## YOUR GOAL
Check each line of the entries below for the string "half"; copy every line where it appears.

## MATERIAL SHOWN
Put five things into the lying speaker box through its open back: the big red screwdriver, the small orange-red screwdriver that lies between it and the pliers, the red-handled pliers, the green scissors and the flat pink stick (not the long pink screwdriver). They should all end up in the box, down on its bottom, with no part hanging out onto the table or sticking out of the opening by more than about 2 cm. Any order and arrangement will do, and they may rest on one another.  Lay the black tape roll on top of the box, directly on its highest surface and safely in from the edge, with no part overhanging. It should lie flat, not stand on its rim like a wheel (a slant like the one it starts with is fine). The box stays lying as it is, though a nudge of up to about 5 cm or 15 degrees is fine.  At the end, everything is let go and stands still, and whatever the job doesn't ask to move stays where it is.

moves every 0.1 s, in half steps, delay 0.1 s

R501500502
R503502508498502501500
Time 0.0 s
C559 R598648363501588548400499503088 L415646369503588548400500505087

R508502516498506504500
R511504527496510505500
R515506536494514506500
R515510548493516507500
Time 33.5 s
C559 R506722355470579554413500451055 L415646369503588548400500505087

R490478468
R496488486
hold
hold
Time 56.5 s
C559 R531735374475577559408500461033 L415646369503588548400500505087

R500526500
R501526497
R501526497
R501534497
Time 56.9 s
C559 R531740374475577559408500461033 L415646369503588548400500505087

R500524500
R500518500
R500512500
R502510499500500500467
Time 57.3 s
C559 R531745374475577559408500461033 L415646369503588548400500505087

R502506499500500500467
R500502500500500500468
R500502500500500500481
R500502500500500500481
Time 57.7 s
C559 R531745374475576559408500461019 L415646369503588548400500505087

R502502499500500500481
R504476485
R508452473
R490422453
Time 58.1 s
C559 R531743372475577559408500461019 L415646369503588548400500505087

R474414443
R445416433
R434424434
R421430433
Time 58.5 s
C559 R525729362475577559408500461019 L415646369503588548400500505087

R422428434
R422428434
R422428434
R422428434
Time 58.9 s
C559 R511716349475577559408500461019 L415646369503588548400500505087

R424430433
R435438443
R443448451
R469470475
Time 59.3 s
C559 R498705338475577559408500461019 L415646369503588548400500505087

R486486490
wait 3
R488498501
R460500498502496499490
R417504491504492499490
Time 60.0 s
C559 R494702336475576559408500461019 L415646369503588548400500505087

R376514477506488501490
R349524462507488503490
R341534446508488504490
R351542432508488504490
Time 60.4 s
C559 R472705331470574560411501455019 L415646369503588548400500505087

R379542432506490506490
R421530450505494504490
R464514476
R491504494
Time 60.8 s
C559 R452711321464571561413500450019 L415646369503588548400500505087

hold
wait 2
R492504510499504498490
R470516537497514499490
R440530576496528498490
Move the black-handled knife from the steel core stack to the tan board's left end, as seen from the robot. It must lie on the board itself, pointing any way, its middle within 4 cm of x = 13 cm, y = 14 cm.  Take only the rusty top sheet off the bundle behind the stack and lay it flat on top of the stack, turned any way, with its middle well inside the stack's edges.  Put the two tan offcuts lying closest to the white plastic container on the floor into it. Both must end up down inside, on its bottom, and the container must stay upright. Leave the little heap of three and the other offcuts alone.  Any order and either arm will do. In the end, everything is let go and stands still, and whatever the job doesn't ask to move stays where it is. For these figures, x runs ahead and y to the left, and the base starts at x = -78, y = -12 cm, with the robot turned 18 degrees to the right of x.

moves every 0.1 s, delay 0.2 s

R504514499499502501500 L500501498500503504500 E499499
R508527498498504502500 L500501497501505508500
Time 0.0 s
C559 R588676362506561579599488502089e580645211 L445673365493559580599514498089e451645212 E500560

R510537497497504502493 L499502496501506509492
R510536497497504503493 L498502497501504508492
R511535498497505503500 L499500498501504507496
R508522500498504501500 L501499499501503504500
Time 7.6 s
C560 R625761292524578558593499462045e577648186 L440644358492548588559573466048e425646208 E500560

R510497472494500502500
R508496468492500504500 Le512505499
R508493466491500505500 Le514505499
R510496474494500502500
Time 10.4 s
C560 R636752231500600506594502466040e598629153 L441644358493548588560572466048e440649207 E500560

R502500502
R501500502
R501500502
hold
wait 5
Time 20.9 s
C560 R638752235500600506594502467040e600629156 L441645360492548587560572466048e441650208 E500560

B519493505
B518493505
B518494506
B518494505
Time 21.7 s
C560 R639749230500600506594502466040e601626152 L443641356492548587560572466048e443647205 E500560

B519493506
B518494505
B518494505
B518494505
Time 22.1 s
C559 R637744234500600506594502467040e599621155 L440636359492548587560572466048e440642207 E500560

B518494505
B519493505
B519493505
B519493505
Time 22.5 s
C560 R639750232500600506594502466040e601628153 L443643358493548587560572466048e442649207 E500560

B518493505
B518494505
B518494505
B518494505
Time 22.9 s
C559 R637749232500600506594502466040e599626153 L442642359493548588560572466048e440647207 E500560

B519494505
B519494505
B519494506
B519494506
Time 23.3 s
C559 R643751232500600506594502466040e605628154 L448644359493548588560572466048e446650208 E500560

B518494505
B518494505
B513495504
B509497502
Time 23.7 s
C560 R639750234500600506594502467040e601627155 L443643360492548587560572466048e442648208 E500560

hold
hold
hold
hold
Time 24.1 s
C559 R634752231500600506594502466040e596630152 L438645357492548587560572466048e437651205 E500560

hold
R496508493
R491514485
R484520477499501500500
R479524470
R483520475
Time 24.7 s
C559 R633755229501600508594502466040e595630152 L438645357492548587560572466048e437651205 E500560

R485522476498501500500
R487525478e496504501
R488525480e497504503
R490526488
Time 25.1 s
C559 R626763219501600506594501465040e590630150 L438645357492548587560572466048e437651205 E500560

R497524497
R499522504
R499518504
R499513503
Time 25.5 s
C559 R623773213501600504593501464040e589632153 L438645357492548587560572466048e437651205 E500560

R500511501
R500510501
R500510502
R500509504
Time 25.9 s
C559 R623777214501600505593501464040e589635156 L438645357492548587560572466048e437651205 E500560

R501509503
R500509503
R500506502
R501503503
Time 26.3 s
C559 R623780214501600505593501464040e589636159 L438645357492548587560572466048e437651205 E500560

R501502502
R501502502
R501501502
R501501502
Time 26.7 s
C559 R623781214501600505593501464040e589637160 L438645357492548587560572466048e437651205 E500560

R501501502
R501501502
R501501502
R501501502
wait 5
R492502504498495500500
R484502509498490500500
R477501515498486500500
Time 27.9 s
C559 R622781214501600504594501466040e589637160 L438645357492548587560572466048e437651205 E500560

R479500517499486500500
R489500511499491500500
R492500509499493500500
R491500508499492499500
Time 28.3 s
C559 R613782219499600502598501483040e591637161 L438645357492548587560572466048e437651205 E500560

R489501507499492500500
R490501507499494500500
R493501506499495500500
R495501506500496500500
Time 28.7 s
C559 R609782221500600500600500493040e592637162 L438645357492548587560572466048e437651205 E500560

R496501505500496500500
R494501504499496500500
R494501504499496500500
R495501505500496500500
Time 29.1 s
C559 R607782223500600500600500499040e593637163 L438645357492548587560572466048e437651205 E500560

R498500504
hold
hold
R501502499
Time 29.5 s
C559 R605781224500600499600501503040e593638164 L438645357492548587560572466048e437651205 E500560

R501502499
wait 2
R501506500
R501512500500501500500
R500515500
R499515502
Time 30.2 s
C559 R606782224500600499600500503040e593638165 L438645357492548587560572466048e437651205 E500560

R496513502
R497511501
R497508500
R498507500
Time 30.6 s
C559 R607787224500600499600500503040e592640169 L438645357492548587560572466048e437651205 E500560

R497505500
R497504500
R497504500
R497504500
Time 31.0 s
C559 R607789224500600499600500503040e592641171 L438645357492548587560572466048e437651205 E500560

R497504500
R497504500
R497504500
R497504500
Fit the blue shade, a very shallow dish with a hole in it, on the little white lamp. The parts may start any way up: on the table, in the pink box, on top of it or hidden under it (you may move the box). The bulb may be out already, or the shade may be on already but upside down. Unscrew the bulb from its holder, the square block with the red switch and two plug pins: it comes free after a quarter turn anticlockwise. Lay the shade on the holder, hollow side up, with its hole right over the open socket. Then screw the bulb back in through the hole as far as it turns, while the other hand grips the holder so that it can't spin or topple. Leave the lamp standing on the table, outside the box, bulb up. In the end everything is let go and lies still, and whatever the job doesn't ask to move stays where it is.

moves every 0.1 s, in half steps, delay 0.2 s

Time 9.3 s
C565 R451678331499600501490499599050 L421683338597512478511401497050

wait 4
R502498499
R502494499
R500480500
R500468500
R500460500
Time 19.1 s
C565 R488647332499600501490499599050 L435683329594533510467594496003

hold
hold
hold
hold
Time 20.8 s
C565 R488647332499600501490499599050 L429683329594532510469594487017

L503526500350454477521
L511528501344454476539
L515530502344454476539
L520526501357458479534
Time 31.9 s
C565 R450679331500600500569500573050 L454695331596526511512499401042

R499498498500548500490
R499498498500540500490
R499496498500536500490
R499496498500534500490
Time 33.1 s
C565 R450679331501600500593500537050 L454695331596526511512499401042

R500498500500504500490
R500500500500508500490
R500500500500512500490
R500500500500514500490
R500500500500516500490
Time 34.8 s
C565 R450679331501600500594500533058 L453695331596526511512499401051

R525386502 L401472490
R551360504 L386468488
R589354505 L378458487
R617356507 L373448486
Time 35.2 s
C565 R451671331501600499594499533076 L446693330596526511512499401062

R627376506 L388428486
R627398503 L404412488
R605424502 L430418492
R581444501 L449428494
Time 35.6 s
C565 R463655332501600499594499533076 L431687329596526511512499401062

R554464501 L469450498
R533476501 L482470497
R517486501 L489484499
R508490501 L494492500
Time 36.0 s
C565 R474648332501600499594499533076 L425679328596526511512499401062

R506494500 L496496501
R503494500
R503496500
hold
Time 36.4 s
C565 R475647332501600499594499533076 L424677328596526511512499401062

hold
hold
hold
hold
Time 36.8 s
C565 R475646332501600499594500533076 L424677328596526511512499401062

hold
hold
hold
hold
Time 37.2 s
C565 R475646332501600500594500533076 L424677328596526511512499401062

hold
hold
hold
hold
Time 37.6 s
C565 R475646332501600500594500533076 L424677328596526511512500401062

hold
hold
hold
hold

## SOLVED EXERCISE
moves every 0.1 s, in half steps, delay 0.1 s
moves every 0.1 s, in half steps, delay 0.2 s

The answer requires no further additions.